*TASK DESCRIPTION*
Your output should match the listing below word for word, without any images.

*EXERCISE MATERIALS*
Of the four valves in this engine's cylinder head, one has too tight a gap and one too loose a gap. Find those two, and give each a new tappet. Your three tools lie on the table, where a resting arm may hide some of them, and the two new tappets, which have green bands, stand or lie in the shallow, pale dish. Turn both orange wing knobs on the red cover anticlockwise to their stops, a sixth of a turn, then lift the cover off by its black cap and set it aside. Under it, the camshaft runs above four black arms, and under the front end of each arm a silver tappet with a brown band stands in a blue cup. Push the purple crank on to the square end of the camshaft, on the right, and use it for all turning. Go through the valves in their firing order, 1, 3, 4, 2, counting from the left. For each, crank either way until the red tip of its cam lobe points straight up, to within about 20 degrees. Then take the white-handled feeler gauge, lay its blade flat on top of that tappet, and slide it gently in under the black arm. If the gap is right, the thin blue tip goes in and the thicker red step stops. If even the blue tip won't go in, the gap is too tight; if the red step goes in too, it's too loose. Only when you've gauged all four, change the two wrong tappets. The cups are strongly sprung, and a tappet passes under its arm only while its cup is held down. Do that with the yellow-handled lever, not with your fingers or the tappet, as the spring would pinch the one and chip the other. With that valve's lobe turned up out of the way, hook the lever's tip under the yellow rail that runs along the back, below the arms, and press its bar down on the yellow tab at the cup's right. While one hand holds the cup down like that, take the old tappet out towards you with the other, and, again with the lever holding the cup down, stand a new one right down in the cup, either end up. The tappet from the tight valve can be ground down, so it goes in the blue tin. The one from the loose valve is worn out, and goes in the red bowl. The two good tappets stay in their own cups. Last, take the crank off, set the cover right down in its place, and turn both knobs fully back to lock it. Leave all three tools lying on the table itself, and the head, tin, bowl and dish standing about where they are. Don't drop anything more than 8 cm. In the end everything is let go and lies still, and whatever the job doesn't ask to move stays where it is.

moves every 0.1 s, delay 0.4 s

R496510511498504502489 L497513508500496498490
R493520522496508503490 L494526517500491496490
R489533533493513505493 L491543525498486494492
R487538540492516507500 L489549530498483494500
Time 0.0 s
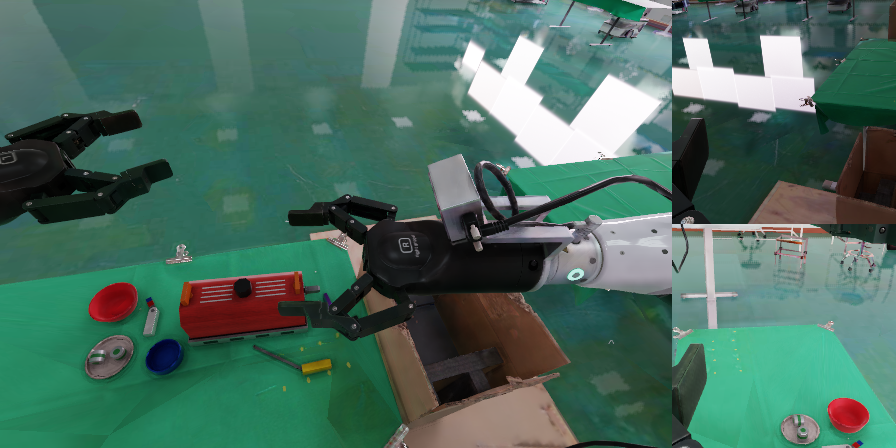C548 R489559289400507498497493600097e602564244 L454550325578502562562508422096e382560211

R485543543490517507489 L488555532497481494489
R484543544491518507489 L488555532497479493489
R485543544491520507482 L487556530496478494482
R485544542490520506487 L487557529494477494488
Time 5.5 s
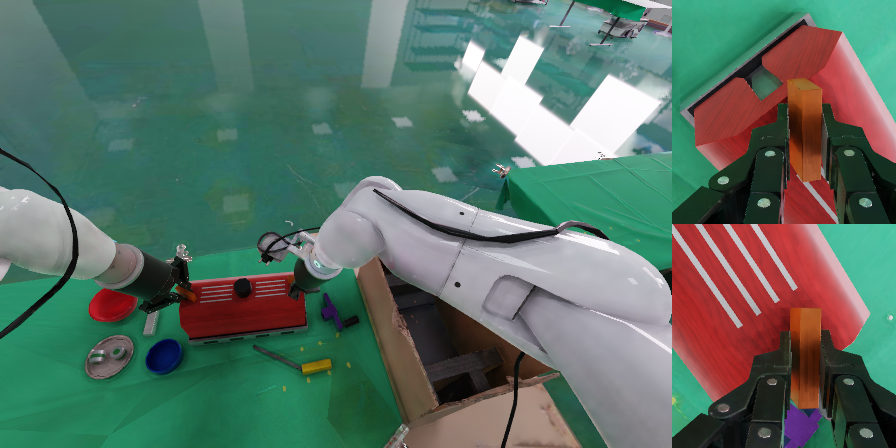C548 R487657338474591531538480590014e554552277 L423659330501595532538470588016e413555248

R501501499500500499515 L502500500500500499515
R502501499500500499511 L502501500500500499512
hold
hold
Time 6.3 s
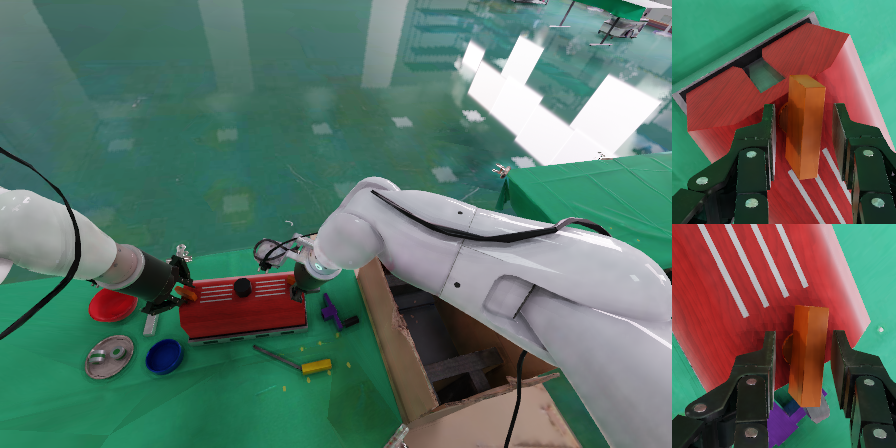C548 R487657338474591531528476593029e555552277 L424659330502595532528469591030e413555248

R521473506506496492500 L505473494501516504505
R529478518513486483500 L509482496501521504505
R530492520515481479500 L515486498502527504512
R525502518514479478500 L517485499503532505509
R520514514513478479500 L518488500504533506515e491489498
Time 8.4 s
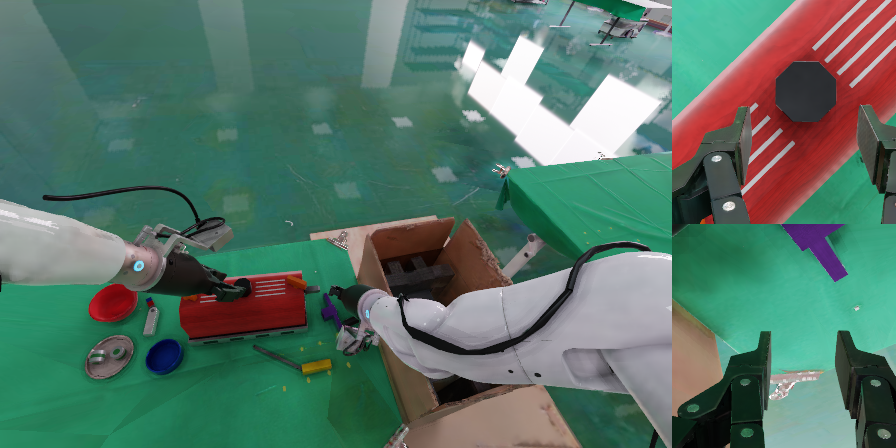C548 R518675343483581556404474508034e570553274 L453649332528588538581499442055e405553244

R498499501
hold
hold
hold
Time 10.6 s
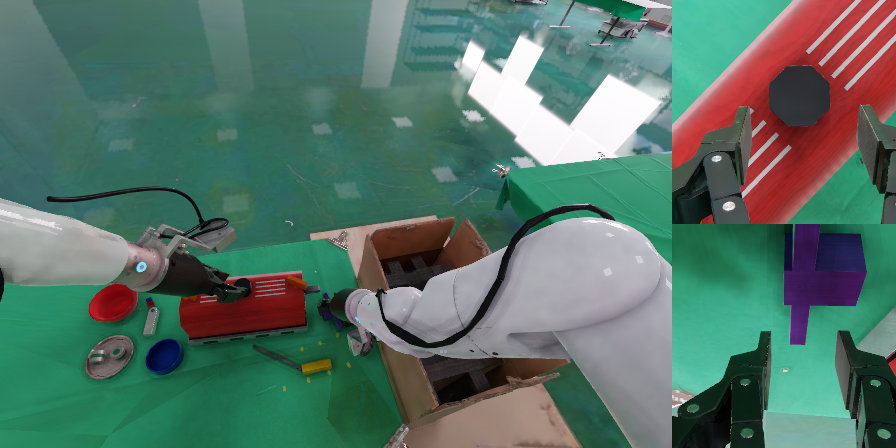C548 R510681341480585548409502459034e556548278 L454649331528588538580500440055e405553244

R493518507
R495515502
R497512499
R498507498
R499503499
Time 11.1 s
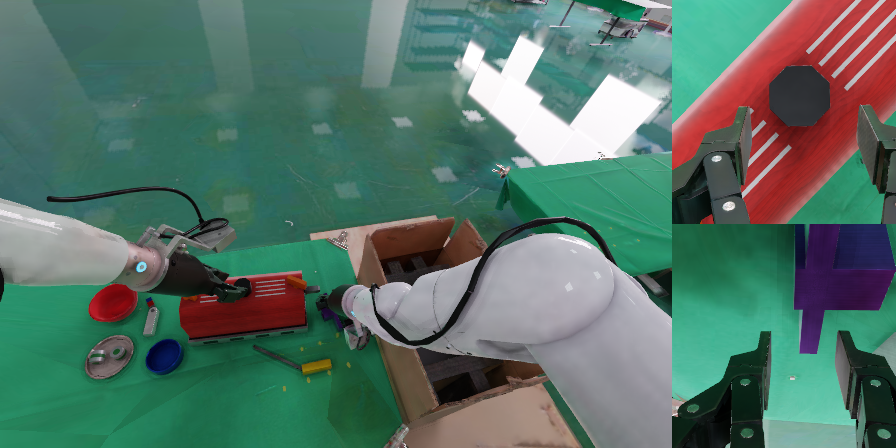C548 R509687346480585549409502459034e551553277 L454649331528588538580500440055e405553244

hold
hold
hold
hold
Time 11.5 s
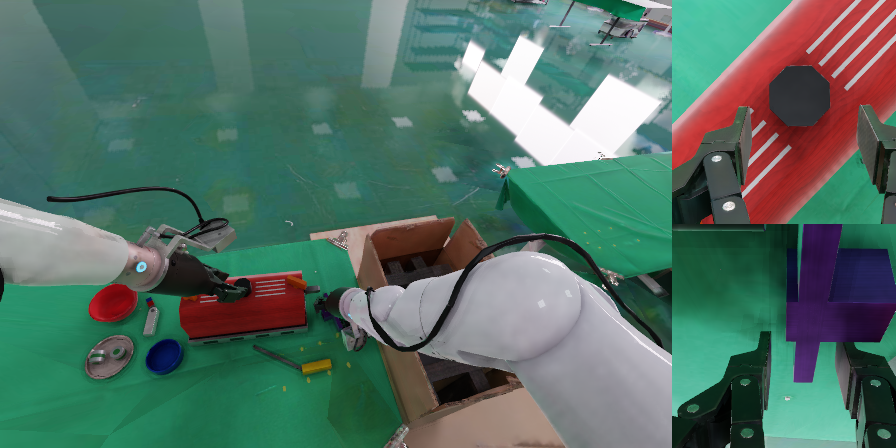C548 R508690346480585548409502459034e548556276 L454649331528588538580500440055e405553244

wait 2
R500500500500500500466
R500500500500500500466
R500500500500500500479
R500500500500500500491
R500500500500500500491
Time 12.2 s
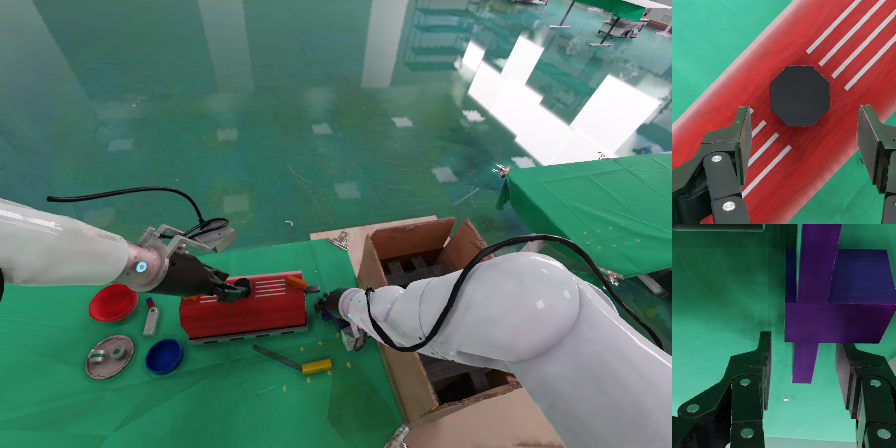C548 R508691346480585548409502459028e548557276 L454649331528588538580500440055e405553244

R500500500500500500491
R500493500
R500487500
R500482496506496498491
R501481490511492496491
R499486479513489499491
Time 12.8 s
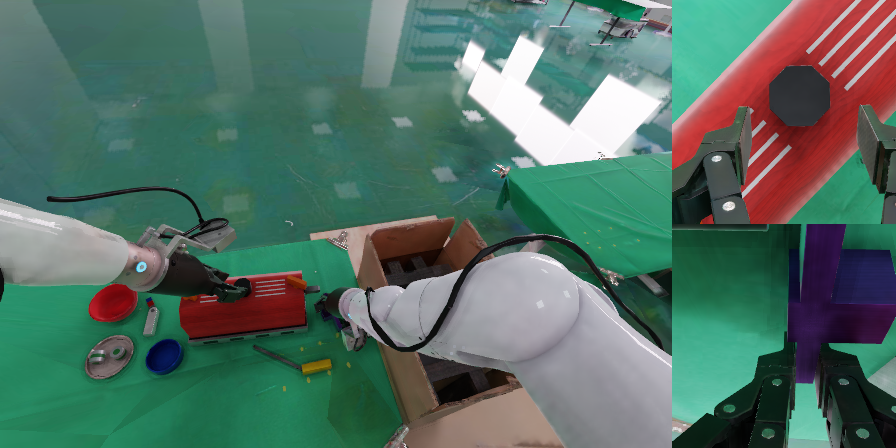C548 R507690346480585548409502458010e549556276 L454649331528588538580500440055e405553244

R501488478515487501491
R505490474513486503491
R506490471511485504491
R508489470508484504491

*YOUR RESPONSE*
Of the four valves in this engine's cylinder head, one has too tight a gap and one too loose a gap. Find those two, and give each a new tappet. Your three tools lie on the table, where a resting arm may hide some of them, and the two new tappets, which have green bands, stand or lie in the shallow, pale dish. Turn both orange wing knobs on the red cover anticlockwise to their stops, a sixth of a turn, then lift the cover off by its black cap and set it aside. Under it, the camshaft runs above four black arms, and under the front end of each arm a silver tappet with a brown band stands in a blue cup. Push the purple crank on to the square end of the camshaft, on the right, and use it for all turning. Go through the valves in their firing order, 1, 3, 4, 2, counting from the left. For each, crank either way until the red tip of its cam lobe points straight up, to within about 20 degrees. Then take the white-handled feeler gauge, lay its blade flat on top of that tappet, and slide it gently in under the black arm. If the gap is right, the thin blue tip goes in and the thicker red step stops. If even the blue tip won't go in, the gap is too tight; if the red step goes in too, it's too loose. Only when you've gauged all four, change the two wrong tappets. The cups are strongly sprung, and a tappet passes under its arm only while its cup is held down. Do that with the yellow-handled lever, not with your fingers or the tappet, as the spring would pinch the one and chip the other. With that valve's lobe turned up out of the way, hook the lever's tip under the yellow rail that runs along the back, below the arms, and press its bar down on the yellow tab at the cup's right. While one hand holds the cup down like that, take the old tappet out towards you with the other, and, again with the lever holding the cup down, stand a new one right down in the cup, either end up. The tappet from the tight valve can be ground down, so it goes in the blue tin. The one from the loose valve is worn out, and goes in the red bowl. The two good tappets stay in their own cups. Last, take the crank off, set the cover right down in its place, and turn both knobs fully back to lock it. Leave all three tools lying on the table itself, and the head, tin, bowl and dish standing about where they are. Don't drop anything more than 8 cm. In the end everything is let go and lies still, and whatever the job doesn't ask to move stays where it is.

moves every 0.1 s, delay 0.4 s

R496510511498504502489 L497513508500496498490
R493520522496508503490 L494526517500491496490
R489533533493513505493 L491543525498486494492
R487538540492516507500 L489549530498483494500
Time 0.0 s
C548 R489559289400507498497493600097e602564244 L454550325578502562562508422096e382560211

R485543543490517507489 L488555532497481494489
R484543544491518507489 L488555532497479493489
R485543544491520507482 L487556530496478494482
R485544542490520506487 L487557529494477494488
Time 5.5 s
C548 R487657338474591531538480590014e554552277 L423659330501595532538470588016e413555248

R501501499500500499515 L502500500500500499515
R502501499500500499511 L502501500500500499512
hold
hold
Time 6.3 s
C548 R487657338474591531528476593029e555552277 L424659330502595532528469591030e413555248

R521473506506496492500 L505473494501516504505
R529478518513486483500 L509482496501521504505
R530492520515481479500 L515486498502527504512
R525502518514479478500 L517485499503532505509
R520514514513478479500 L518488500504533506515e491489498
Time 8.4 s
C548 R518675343483581556404474508034e570553274 L453649332528588538581499442055e405553244

R498499501
hold
hold
hold
Time 10.6 s
C548 R510681341480585548409502459034e556548278 L454649331528588538580500440055e405553244

R493518507
R495515502
R497512499
R498507498
R499503499
Time 11.1 s
C548 R509687346480585549409502459034e551553277 L454649331528588538580500440055e405553244

hold
hold
hold
hold
Time 11.5 s
C548 R508690346480585548409502459034e548556276 L454649331528588538580500440055e405553244

wait 2
R500500500500500500466
R500500500500500500466
R500500500500500500479
R500500500500500500491
R500500500500500500491
Time 12.2 s
C548 R508691346480585548409502459028e548557276 L454649331528588538580500440055e405553244

R500500500500500500491
R500493500
R500487500
R500482496506496498491
R501481490511492496491
R499486479513489499491
Time 12.8 s
C548 R507690346480585548409502458010e549556276 L454649331528588538580500440055e405553244

R501488478515487501491
R505490474513486503491
R506490471511485504491
R508489470508484504491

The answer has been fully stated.